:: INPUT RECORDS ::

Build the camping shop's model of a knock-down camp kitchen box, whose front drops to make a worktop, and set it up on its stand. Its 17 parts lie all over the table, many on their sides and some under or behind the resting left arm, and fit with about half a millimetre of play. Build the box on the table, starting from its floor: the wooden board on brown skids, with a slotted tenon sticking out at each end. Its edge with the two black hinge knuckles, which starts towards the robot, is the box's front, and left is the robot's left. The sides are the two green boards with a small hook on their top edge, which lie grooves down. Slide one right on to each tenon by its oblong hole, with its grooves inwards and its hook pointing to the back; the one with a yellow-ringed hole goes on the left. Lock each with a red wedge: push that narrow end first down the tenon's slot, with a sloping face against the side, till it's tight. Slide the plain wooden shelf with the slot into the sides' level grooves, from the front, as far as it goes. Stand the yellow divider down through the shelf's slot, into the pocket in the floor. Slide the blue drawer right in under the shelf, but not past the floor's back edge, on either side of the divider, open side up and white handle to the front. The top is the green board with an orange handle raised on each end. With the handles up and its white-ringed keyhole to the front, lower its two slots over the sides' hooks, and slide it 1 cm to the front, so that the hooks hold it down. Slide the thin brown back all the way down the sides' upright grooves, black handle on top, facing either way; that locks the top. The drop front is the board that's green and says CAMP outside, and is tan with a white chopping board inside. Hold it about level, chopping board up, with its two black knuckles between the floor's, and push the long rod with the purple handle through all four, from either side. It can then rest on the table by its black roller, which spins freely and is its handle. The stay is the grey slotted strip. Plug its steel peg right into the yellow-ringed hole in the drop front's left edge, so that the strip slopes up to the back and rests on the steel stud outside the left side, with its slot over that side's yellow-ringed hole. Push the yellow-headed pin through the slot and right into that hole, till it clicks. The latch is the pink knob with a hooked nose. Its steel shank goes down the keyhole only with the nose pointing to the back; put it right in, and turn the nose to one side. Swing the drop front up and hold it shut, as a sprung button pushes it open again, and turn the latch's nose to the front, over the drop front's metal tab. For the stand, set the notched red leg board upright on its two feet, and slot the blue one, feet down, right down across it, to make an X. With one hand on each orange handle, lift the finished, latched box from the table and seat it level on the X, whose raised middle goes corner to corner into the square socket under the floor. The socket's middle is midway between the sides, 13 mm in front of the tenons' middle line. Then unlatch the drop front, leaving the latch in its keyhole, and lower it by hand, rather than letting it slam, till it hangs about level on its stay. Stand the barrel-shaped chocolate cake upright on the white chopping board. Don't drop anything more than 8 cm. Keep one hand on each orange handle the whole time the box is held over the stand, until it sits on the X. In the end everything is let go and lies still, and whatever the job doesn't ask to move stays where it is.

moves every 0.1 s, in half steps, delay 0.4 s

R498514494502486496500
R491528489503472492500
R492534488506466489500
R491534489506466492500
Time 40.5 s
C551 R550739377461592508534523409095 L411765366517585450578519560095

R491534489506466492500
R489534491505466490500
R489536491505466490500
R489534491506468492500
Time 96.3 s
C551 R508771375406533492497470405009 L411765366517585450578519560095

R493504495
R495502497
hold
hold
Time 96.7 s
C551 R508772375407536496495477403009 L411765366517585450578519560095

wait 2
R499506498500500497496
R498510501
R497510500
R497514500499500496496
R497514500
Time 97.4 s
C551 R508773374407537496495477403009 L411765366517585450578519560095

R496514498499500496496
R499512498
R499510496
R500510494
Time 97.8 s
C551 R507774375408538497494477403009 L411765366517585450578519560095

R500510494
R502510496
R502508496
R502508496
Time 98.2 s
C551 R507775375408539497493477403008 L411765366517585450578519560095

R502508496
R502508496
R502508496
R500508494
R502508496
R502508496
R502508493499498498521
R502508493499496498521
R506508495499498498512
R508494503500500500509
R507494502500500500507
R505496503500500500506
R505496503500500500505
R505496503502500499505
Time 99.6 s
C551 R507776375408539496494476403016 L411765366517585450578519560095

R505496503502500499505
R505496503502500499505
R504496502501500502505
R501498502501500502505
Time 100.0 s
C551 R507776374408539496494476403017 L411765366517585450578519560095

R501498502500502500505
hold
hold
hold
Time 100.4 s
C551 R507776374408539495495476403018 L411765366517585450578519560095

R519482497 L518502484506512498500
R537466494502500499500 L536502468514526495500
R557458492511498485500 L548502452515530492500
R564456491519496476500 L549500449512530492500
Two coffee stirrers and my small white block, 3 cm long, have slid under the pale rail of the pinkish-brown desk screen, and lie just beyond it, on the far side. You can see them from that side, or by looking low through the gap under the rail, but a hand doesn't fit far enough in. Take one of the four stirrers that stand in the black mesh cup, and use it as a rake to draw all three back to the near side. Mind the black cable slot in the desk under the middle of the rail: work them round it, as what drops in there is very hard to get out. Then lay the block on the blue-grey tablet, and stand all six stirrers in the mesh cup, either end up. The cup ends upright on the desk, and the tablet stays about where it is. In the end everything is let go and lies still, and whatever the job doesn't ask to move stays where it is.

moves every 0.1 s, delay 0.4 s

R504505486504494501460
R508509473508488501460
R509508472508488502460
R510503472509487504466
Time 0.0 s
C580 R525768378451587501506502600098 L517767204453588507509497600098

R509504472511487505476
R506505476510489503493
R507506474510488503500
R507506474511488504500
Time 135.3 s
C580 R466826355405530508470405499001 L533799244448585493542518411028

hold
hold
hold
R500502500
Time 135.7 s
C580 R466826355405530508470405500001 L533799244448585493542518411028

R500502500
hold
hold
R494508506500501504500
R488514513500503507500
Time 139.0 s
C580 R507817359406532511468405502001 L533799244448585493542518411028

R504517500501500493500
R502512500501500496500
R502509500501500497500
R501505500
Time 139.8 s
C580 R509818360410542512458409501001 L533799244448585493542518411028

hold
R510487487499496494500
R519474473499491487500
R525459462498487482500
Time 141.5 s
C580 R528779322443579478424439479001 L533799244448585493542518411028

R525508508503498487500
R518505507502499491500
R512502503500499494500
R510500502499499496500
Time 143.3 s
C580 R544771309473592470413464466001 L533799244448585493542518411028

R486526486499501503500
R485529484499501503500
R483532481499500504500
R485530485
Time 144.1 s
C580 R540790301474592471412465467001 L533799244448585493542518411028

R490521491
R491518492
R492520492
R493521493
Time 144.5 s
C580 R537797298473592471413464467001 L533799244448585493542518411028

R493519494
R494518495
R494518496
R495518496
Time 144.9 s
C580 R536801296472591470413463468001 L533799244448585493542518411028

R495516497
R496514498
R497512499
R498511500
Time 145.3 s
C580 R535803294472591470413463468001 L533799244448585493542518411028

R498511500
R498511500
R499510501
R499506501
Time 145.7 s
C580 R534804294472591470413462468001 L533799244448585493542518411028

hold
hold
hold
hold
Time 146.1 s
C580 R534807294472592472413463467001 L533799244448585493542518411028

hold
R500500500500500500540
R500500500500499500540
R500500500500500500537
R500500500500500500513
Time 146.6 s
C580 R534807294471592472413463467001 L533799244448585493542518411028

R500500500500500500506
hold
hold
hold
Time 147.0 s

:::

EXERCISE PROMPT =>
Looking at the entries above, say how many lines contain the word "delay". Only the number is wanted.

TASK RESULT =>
2